Cleaning microscopic debris

Before issuing his arm-wrestling challenge, Bar-Cohen, who heads the Nondestructive Evaluators and Advanced Actuators Laboratory at JPL, did pioneering work himself with the multifunctional materials.

He developed an EPA-driven contraption that resembles a miniature windshield wiper for the optical/infrared window of the 2.2-pound, palm-sized Nanorover. The rover, which was scheduled to fly as part of 199TK's MUSES-CN mission to asteroid 1998SF36, was eventually left behind due to mass and budget restrictions. Bar-Cohen's wiper would have been used to clear away microscopic debris from the rover's lens.

Bar-Cohen, who doubles as an unofficial EAP spokesperson, sees their initial inclusion in the mission as a step in the right direction. "Just the fact that [NASA] suddenly treated this idea as something that has potential means they're going to fly with it one way or another."

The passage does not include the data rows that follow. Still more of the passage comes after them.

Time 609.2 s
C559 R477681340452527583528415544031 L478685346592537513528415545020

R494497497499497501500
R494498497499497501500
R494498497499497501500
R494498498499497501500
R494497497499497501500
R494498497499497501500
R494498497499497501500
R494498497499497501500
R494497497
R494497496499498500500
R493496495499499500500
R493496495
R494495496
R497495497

Another major milestone for EAPs, he says, is the first commercial product. Eamex, a Japanese corporation, has made a small splash in the toy industry with the introduction of an EAP-propelled fish. An EAP strip is attached between the body of the fish and its tail fin; electrical signals coax the polymer strip into alternately expanding and contracting, which moves the fin back and forth, propelling the fish forward.

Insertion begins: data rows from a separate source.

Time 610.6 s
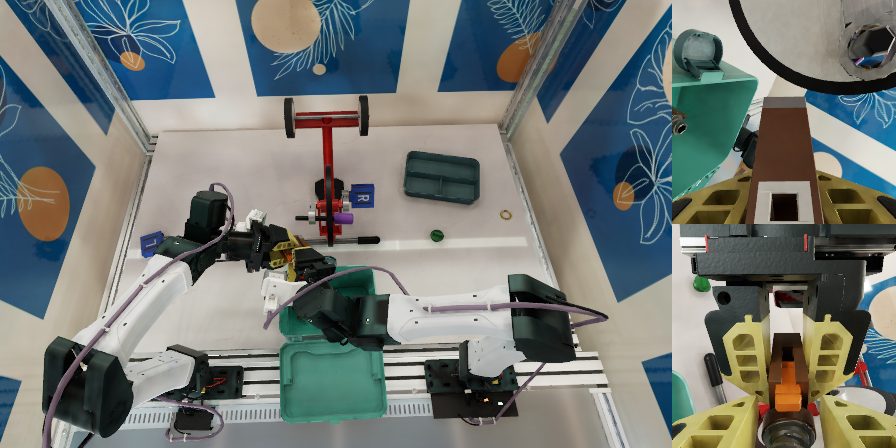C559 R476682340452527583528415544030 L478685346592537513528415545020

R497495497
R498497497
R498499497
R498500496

'Smart pills' to release meds

Other groups have grander plans for EAPs. Marc Madou, a professor at University of California at Irvine, developed what he calls "smart pills" -- capsules that would be implanted into the body to release doses of medication. The capsules are about the size of a small matchstick and come equipped with a sensor and a battery, and they're covered with a series of EAP valves. When the sensor detects a certain chemical change, it signals the battery, which emits an electrical charge.

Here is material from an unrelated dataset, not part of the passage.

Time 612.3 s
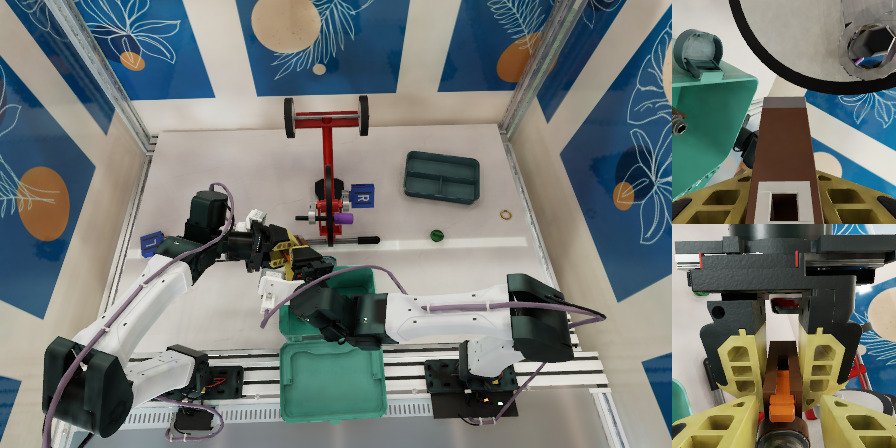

This charge activates the polymer valves, causing them to flap open and expose tiny perforations on the capsule surface. Medication stored in the capsule then seeps through the perforations until the sensor determines that a sufficient amount has been released. The sensor signals the battery again, which triggers the polymer flaps to close; the perforations are covered and the flow of medication stops. Madou, who has co-founded a company, ChipRx, to develop the device, expects it to be on the market within five to ten years.

To move toward the goal of building more lifelike robots, however, a strong, EAP-driven robotic arm is critical. That's why Bar-Cohen is excited about a claim by California-based SRI International that, with sufficient funding, they may be ready to wrestle.

Musclemen need not apply

SRI's progress on raising the necessary capital is unclear, but Bar-Cohen hopes the company will be ready in time for the next SPIE Electroactive Polymer Actuators and Devices conference in March 2005.

And although he is anxious to finally witness the event, the spokesman in him sees it more as an opportunity to spark interest in artificial muscles than as a real test of their potential. For that reason, he wants to make sure that the robot's competition isn't too fierce.

"We would like to go against a high school student, who will be selected not for force capability but for intelligence," he says, adding that the student will be asked to write an essay about the experience. "Hopefully he won't be too strong, so we'll give the arm a chance to win."